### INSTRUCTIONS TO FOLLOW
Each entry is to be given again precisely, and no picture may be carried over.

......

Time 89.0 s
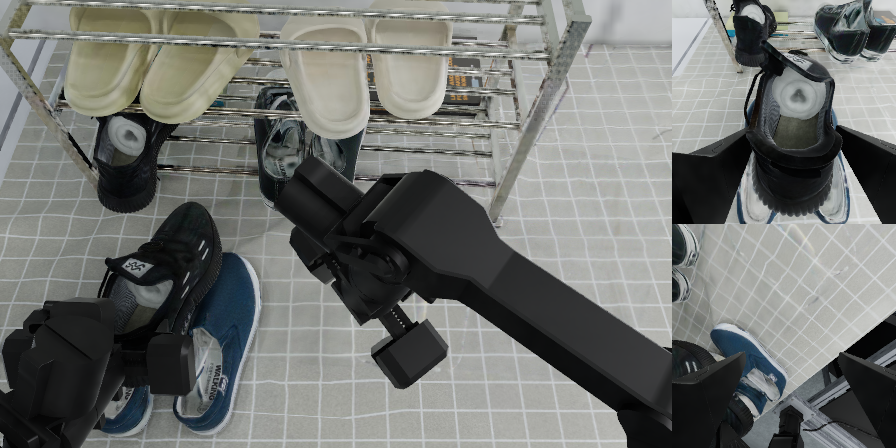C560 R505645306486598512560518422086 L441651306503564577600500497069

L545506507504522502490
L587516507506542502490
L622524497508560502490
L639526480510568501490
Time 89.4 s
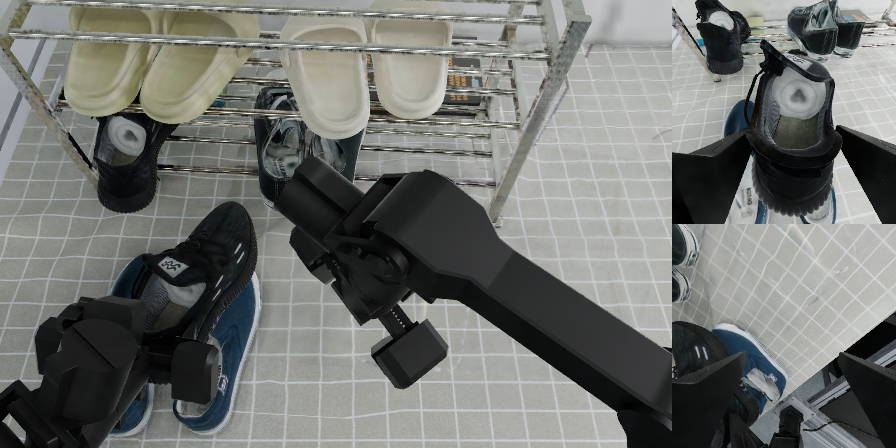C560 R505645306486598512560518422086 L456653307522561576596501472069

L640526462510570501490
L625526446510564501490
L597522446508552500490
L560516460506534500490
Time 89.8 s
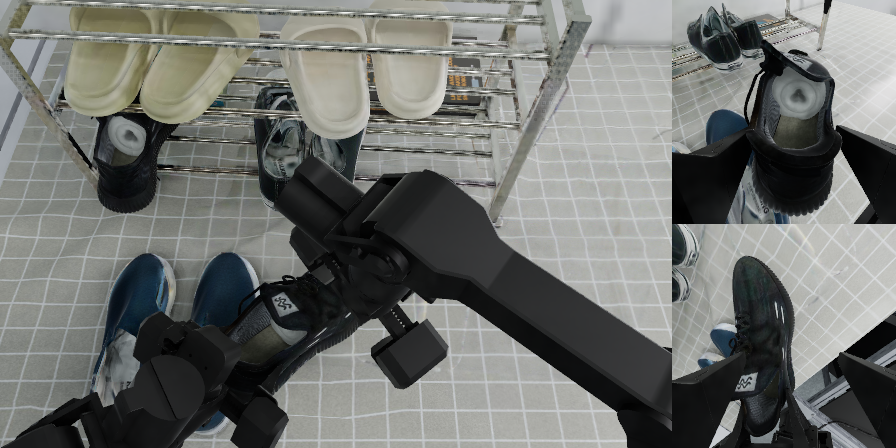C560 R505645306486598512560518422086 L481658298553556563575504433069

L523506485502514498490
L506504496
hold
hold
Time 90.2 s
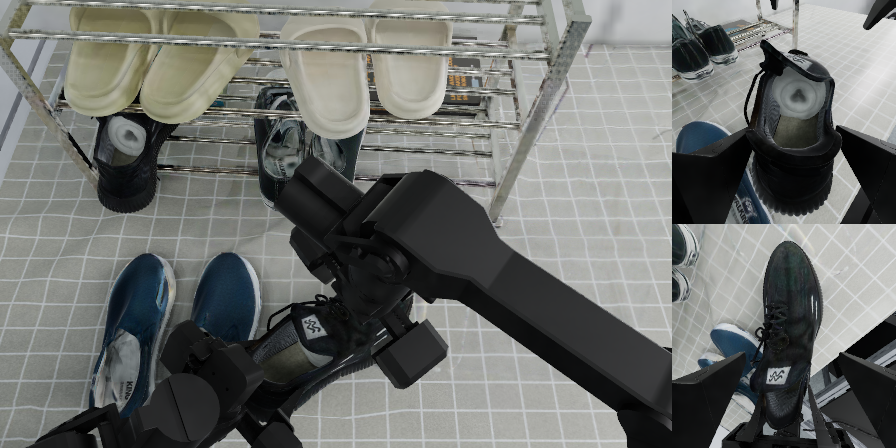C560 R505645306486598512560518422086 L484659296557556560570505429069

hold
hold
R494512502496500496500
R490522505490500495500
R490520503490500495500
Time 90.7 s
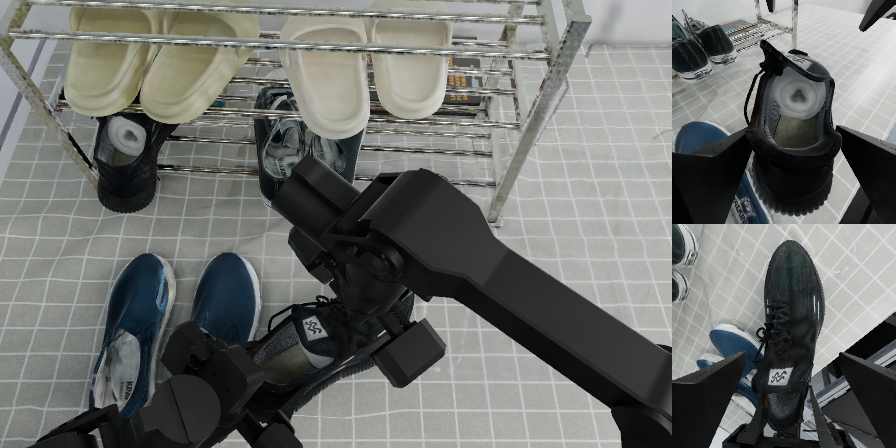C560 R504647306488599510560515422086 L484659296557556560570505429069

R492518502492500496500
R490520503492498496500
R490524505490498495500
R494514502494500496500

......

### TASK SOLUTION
Time 89.0 s
C560 R505645306486598512560518422086 L441651306503564577600500497069

L545506507504522502490
L587516507506542502490
L622524497508560502490
L639526480510568501490
Time 89.4 s
C560 R505645306486598512560518422086 L456653307522561576596501472069

L640526462510570501490
L625526446510564501490
L597522446508552500490
L560516460506534500490
Time 89.8 s
C560 R505645306486598512560518422086 L481658298553556563575504433069

L523506485502514498490
L506504496
hold
hold
Time 90.2 s
C560 R505645306486598512560518422086 L484659296557556560570505429069

hold
hold
R494512502496500496500
R490522505490500495500
R490520503490500495500
Time 90.7 s
C560 R504647306488599510560515422086 L484659296557556560570505429069

R492518502492500496500
R490520503492498496500
R490524505490498495500
R494514502494500496500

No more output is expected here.